Bernhard Samuelson (1820-1905)

Educationalist, Industrialist, Liberal Politician and Pioneer of Technical Education
 
Born in Hamburg and brought up in Hull and educated at the Rev J Blezard’s school he started work in his father’s business and was then apprenticed to a Swiss company in Liverpool. After the apprenticeship he worked in a manufacturing firm Sharp, Stewart and Company based in Manchester that exported machinery. This appointment gave him opportunities to travel extensively across Europe. Samuelson was now a qualified iron-master and gained extensive experience of exporting locomotives and machinery. Samuelson bought a small agricultural manufacturing company in Banbury in1848 and made a great success of this enterprise helping to turn Banbury from a market town into a major industrial centre and by 1872 was producing 8,000 reaping machines. Also the production of iron, tar and other products from his ironworks had grown significantly.  As a result he became a very successful businessman with factories in America, France and was instrumental in developing the iron and steel complex on Tees-side and at Newport. He became active in politics from 1865 until 1895 serving in the Gladstone administrations and as an MP represented Banbury and later North Oxfordshire. Samuelson had a wide range of interests ranging across such subjects as: industrial issues, mathematics, modern languages, music and the urgent need to develop technical education. He became well known for his advocacy of scientific and technical education. Not unsurprisingly Samuelson was not a typical businessman particularly at this time being passionate about the diffusion/spread of scientific and technical knowledge and concepts whilst managing major business enterprises and holding down a political career.

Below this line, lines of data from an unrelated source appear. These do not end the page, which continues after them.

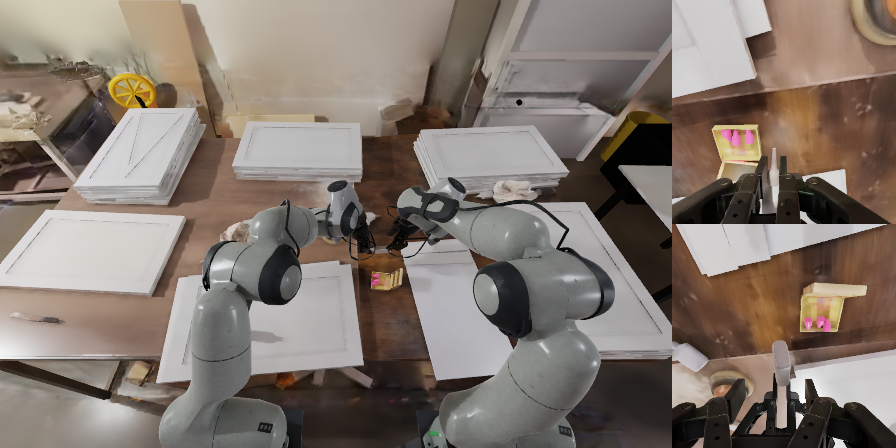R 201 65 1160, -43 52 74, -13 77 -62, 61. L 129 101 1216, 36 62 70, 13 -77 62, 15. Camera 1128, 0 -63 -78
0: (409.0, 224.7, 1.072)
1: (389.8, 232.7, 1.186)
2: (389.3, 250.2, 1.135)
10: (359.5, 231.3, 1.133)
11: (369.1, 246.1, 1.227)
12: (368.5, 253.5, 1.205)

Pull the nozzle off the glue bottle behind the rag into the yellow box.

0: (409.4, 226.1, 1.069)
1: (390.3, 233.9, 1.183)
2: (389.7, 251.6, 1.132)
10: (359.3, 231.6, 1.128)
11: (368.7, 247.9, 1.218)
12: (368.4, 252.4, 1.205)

From 1867 he travelled widely and made a detailed comparative study of European technical education drawing insightful conclusions about the English education system particularly technical education. As a result of his interests he wrote many technical papers and chaired committees on these subjects. Samuelson chaired the first formally established parliamentary investigation into education and industry in 1868 and was appointed chair to the Royal Commission on Technical Education (1882-84). In addition he served on the Devonshire Commission representing the Science and Art Section of the Report. He also was a member of the Cross Commission (1888). He was elected an FRS in 1881. In 1884 Samuelson, see portrait opposite, created a technical institute in Banbury that was formally opened by Antony Mundella (1825-1897).

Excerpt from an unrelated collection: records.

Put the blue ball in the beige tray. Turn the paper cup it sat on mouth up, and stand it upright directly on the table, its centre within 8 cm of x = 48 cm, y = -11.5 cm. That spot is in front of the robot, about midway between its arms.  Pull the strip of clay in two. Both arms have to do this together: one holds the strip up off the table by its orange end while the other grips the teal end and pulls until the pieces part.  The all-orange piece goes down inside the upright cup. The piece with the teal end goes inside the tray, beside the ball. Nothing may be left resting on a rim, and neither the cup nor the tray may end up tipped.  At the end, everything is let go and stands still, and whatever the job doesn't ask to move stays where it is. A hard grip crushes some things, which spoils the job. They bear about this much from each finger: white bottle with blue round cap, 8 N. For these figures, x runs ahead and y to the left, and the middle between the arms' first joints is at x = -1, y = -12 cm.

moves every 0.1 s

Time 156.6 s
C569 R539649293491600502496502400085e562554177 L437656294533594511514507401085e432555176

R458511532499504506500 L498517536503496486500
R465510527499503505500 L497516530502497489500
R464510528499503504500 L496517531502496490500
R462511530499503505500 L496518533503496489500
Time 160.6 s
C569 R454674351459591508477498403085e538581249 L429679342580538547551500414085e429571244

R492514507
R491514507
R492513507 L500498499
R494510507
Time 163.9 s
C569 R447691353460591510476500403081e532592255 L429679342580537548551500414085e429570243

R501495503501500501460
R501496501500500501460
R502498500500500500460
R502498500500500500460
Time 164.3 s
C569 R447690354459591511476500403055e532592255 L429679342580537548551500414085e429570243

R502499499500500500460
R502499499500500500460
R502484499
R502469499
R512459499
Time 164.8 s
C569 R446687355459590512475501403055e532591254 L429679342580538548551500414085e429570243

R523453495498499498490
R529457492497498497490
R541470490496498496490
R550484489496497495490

He was a member of the the Institution of Civil Engineers, a member of the Institution of Mechanical Engineers and an FRS.
Samuelson in the preface to ‘Technical Education’ (1) (F.C. Montague 1887) voiced concern about the inadequate level of funding for scientific studies and that technical institutions were in constant financial difficulty being ‘inadequately provided with funds and not numerously frequented’. Throughout his life he was a strong advocate for the creation of high standards of technical education in Britain that were comparable to those he had witnessed in his travels in Europe.
Useful references:
(1)   Montaque. F. C. ‘Technical Education.’ Cassell. 1887.
       and the Oxford Directory of National Biographies.